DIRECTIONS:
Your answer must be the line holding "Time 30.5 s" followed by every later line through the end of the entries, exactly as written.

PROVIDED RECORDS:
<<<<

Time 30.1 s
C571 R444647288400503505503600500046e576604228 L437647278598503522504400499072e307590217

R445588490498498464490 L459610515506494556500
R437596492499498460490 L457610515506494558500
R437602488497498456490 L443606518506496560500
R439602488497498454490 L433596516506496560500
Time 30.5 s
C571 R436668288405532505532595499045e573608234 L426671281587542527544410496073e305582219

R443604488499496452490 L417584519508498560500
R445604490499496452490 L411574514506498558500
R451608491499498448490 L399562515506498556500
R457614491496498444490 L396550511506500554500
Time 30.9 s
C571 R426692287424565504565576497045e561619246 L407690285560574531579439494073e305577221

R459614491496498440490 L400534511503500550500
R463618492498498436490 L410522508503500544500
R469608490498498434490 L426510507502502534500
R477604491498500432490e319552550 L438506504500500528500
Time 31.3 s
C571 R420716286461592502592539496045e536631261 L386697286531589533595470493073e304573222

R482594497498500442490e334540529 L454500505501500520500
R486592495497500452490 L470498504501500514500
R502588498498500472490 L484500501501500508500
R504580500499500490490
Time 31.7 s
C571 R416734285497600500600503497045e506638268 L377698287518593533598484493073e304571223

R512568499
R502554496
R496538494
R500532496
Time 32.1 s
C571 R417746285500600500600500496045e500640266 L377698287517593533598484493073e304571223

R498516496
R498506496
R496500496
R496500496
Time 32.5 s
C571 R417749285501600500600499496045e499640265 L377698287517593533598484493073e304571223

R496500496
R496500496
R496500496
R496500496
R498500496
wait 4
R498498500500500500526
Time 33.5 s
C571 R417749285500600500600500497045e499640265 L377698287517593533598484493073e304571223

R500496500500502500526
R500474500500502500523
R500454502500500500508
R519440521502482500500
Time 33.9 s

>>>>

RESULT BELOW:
Time 30.5 s
C571 R436668288405532505532595499045e573608234 L426671281587542527544410496073e305582219

R443604488499496452490 L417584519508498560500
R445604490499496452490 L411574514506498558500
R451608491499498448490 L399562515506498556500
R457614491496498444490 L396550511506500554500
Time 30.9 s
C571 R426692287424565504565576497045e561619246 L407690285560574531579439494073e305577221

R459614491496498440490 L400534511503500550500
R463618492498498436490 L410522508503500544500
R469608490498498434490 L426510507502502534500
R477604491498500432490e319552550 L438506504500500528500
Time 31.3 s
C571 R420716286461592502592539496045e536631261 L386697286531589533595470493073e304573222

R482594497498500442490e334540529 L454500505501500520500
R486592495497500452490 L470498504501500514500
R502588498498500472490 L484500501501500508500
R504580500499500490490
Time 31.7 s
C571 R416734285497600500600503497045e506638268 L377698287518593533598484493073e304571223

R512568499
R502554496
R496538494
R500532496
Time 32.1 s
C571 R417746285500600500600500496045e500640266 L377698287517593533598484493073e304571223

R498516496
R498506496
R496500496
R496500496
Time 32.5 s
C571 R417749285501600500600499496045e499640265 L377698287517593533598484493073e304571223

R496500496
R496500496
R496500496
R496500496
R498500496
wait 4
R498498500500500500526
Time 33.5 s
C571 R417749285500600500600500497045e499640265 L377698287517593533598484493073e304571223

R500496500500502500526
R500474500500502500523
R500454502500500500508
R519440521502482500500
Time 33.9 s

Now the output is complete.